Hello everybody,
those of us using overlays might have noticed that they can seriously slow
down dependency calculation. This is mostly because of the lack of a metadata
cache.
For overlay maintainers providing a metadata cache is quite tricky because to
be really consistent and useful it'd have to be regenerated after every
commit. That's quite easy to forget or get wrong.
So I sat down, brained some thoughts and played around a bit. Here's what I
came up with:
* server-side each overlay is checked out
* for every overlay in our list:
- we add it to make.conf explicitly (avoids any spillover effects)
- we let egencache generate a metadata cache for that repository
* we rsync the repositories with metadata to a different directory
The last step is just there to get rid of all the "unneeded" data like .svn
directories and can be used to selectively exclude other data that is in the
repo but not needed for end-users. Plus it reduces inconsistent data when a
client copies the data while the metadata cache is being generated.
egencache creates the per-repository cache in metadata/cache, so it is nicely
bundled and won't interfere with anything else.
So now we have all repositories, with metadata, in one place. We can start an
rsync daemon sharing the parent directory. For users this makes things easier
- instead of needind cvs, svn, git, darcs, hg, etc. etc. they only need rsync
(which they already have installed!)
Layman gets easier too - it just needs to understand the rsync protocol and
select the right directory(s).
The only issue I have found with this idea relates to eclasses - overriding
in-tree eclasses to be precise. The problem there is that it invalidates in-
tree metadata and potentially affects other overlays too. So that's a bit of a
bummer, but then I wonder how common that case is.
For performance, the difference is noticeable. As a very rough pointer it
takes me ~15 minutes for "emerge -puNDv world" with three overlays and no
metadata cache and about 75 seconds with metadata cache. That's of course a
"worst case" scenario.
Generating the metadata cache isn't that expensive - it took about 45 minutes
to initially check out almost everything layman provided and then about an
hour for the first run. Consecutive runs should be much faster and can be run
in parallel per overlay (at least in theory). So unless I missed something
really big really obvious it should be "small enough" to be run every hour or
even faster.
Advantages are:
- less deps for layman (if it is adapted)

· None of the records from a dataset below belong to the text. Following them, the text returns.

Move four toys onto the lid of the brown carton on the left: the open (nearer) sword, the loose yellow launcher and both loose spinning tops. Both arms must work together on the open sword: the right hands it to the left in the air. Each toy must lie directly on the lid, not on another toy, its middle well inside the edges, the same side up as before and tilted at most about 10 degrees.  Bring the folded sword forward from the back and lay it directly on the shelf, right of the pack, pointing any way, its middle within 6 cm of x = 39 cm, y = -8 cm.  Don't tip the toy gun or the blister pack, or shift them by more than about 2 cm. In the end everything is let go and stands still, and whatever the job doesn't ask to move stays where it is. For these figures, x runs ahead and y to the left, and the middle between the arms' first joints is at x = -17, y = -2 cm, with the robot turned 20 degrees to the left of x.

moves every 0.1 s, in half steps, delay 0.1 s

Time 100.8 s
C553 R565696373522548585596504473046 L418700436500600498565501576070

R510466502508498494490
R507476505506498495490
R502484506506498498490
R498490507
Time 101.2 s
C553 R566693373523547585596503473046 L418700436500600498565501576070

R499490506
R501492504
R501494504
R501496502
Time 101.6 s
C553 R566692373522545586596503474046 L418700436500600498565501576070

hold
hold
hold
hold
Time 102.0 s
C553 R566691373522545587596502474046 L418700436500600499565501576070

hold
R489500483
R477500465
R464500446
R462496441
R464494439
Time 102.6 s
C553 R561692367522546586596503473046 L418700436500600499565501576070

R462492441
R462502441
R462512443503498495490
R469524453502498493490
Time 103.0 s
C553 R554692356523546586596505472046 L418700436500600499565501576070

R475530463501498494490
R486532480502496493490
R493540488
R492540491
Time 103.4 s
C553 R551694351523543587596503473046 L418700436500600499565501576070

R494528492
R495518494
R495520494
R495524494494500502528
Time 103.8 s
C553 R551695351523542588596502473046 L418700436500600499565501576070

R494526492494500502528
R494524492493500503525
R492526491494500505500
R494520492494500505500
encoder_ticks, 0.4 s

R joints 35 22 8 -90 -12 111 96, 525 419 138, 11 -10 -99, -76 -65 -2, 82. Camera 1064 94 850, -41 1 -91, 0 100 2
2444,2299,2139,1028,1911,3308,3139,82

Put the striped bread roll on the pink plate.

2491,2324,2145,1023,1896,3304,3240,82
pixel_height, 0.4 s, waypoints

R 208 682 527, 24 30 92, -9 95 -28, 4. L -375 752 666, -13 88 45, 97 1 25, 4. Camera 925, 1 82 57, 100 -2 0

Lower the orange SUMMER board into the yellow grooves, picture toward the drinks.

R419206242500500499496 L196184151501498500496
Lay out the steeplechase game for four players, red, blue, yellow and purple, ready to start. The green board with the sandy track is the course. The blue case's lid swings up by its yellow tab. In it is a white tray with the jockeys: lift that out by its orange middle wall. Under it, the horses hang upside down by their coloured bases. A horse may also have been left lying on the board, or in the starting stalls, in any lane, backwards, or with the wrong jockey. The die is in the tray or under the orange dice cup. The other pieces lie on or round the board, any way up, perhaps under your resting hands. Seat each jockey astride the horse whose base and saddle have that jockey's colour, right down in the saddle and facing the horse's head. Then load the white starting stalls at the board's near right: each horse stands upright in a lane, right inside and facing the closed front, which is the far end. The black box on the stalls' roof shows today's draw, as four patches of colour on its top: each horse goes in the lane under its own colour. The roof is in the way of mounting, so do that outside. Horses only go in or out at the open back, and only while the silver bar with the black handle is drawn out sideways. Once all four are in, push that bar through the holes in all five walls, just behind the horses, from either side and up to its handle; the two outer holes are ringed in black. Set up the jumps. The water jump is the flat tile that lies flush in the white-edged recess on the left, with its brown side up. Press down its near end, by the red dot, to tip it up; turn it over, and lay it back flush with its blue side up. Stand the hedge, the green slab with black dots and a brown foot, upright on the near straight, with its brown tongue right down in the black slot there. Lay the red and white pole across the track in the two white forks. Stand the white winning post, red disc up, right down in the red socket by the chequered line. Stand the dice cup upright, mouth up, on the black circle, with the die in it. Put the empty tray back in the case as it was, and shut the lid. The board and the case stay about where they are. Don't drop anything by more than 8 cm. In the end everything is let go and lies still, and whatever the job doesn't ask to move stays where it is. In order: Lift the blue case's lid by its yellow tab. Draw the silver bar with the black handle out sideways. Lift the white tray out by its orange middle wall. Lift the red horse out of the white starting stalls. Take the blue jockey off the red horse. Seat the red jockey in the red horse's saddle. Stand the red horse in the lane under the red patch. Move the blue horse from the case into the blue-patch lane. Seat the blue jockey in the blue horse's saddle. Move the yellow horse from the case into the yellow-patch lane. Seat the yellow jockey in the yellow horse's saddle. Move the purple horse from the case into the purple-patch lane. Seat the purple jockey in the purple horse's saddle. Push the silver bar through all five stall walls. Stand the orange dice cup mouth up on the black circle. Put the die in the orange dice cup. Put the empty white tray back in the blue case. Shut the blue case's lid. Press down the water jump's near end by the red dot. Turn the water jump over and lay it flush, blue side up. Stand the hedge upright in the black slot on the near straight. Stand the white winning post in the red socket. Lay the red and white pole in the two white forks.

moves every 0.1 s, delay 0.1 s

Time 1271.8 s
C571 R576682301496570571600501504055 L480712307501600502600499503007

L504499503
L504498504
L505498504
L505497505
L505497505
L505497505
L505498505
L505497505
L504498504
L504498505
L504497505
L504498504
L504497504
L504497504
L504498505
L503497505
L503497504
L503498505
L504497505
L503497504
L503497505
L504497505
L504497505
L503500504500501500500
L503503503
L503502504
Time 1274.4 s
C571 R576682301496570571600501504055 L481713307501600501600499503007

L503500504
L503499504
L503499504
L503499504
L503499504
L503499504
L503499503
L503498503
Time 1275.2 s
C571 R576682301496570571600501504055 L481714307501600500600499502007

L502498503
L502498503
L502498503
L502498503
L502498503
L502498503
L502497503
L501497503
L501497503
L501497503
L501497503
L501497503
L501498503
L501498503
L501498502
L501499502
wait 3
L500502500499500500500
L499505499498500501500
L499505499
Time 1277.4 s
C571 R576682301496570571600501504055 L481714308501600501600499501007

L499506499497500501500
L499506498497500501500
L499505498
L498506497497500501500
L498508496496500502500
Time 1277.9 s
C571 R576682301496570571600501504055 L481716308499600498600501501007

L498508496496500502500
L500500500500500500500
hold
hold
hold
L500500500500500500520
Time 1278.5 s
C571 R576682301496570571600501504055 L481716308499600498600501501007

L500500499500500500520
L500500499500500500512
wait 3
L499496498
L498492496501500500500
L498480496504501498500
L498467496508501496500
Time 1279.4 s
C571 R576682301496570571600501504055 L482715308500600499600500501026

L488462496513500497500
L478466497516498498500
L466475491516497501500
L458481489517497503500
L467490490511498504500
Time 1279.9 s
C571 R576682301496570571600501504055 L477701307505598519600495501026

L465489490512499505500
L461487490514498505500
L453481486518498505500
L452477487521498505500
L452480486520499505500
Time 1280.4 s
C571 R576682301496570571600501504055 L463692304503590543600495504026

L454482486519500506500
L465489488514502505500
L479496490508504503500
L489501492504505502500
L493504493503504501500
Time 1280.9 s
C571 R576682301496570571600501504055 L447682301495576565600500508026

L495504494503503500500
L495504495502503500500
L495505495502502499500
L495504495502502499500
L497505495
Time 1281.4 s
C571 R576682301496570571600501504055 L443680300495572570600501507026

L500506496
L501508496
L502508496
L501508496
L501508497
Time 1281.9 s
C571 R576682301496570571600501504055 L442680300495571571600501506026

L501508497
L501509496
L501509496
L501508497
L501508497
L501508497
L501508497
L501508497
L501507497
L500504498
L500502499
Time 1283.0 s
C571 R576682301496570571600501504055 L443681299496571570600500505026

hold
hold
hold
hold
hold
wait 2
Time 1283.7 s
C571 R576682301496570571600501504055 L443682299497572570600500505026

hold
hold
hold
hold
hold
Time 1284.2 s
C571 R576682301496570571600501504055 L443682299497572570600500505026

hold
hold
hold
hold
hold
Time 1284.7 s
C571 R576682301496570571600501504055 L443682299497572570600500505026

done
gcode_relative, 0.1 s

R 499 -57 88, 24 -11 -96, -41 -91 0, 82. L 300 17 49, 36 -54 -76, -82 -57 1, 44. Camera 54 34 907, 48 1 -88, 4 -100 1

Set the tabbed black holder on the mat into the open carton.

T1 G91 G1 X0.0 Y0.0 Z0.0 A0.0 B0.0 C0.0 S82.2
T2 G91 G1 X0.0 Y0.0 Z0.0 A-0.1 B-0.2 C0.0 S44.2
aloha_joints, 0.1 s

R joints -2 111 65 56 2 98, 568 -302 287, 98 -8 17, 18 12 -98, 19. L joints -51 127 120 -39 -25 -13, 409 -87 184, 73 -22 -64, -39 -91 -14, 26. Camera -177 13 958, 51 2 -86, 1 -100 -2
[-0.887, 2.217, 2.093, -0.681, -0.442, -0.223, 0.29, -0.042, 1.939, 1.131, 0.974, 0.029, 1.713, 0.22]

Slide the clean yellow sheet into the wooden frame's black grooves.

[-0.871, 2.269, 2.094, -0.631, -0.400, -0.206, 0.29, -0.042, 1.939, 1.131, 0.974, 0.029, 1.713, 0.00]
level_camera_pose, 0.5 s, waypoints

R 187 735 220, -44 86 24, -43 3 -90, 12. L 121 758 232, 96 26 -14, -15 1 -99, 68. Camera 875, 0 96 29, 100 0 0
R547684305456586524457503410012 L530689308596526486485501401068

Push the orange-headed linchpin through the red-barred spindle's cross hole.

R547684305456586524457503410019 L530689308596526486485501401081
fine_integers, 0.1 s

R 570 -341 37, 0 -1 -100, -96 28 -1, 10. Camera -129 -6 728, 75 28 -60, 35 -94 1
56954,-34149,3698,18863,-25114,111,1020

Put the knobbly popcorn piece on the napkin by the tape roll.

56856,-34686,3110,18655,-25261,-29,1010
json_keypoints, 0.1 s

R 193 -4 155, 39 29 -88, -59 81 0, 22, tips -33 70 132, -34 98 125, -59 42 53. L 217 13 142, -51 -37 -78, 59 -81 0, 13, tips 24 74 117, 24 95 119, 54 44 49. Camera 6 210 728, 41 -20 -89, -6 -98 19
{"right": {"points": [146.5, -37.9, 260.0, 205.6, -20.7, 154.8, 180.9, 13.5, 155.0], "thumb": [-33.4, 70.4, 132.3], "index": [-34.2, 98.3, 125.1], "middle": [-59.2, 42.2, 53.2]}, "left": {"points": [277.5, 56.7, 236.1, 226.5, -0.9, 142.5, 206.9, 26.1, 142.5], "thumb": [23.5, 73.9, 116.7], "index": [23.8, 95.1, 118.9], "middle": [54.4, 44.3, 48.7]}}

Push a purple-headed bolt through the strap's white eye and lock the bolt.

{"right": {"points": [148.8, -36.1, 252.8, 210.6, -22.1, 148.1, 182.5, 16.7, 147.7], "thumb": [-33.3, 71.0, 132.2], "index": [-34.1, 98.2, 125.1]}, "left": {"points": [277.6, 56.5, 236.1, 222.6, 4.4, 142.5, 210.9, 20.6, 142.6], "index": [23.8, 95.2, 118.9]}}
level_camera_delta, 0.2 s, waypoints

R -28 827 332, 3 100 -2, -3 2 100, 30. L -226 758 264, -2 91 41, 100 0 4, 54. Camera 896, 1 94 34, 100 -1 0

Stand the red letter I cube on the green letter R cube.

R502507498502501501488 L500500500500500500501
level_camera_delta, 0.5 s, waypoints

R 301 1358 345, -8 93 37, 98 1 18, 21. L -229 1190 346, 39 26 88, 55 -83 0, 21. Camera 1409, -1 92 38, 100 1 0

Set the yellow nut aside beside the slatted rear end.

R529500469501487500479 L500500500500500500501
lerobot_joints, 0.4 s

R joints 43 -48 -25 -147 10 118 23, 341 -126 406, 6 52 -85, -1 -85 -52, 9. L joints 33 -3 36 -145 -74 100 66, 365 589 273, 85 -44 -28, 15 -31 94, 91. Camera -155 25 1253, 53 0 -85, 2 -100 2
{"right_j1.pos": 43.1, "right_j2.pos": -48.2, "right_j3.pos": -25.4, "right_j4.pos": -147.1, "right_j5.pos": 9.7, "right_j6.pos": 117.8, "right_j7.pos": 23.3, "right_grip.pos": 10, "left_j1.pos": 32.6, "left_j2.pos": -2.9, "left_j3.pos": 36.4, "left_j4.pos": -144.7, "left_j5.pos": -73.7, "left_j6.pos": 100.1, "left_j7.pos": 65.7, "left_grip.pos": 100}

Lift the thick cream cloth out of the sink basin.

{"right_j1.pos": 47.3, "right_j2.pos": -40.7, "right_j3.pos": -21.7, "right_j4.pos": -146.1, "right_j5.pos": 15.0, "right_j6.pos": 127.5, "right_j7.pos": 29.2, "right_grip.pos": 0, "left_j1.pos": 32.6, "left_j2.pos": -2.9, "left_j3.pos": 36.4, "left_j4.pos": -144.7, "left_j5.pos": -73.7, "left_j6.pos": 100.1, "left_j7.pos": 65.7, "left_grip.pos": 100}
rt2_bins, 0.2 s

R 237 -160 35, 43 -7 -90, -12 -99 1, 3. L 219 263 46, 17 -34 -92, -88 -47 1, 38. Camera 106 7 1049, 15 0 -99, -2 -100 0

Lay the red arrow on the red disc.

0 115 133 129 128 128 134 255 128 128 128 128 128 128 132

- less complexity client-side
- faster sync performance - especially svn and git transfer way too much, the
initial checkout of one overlay was >35M data for a few dozen ebuilds
- less load server-side. Rsync is easy to replicate and relatively cheap.
Popular overlays will appreciate the reduced traffic :)
- faster dependency calculation
and a few I have already forgotten.
Disadvantages are:
- syncing the main tree can invalidate most of the metadata cache (changed
eclasses etc), so you need to sync the overlays at the same time
- the eclass override situation I mentioned earlier
- slower update time (right now users can checkout immediately after a commit,
with this indirection it'd be 30min+ delay)
If I don't get distracted I might set up a proof of concept public rsync
server providing the main repo plus all overlays I can throw in, but it'd have
a low initial update frequency (6h to daily).
Your thoughts, opinions and other input is appreciated.
Patrick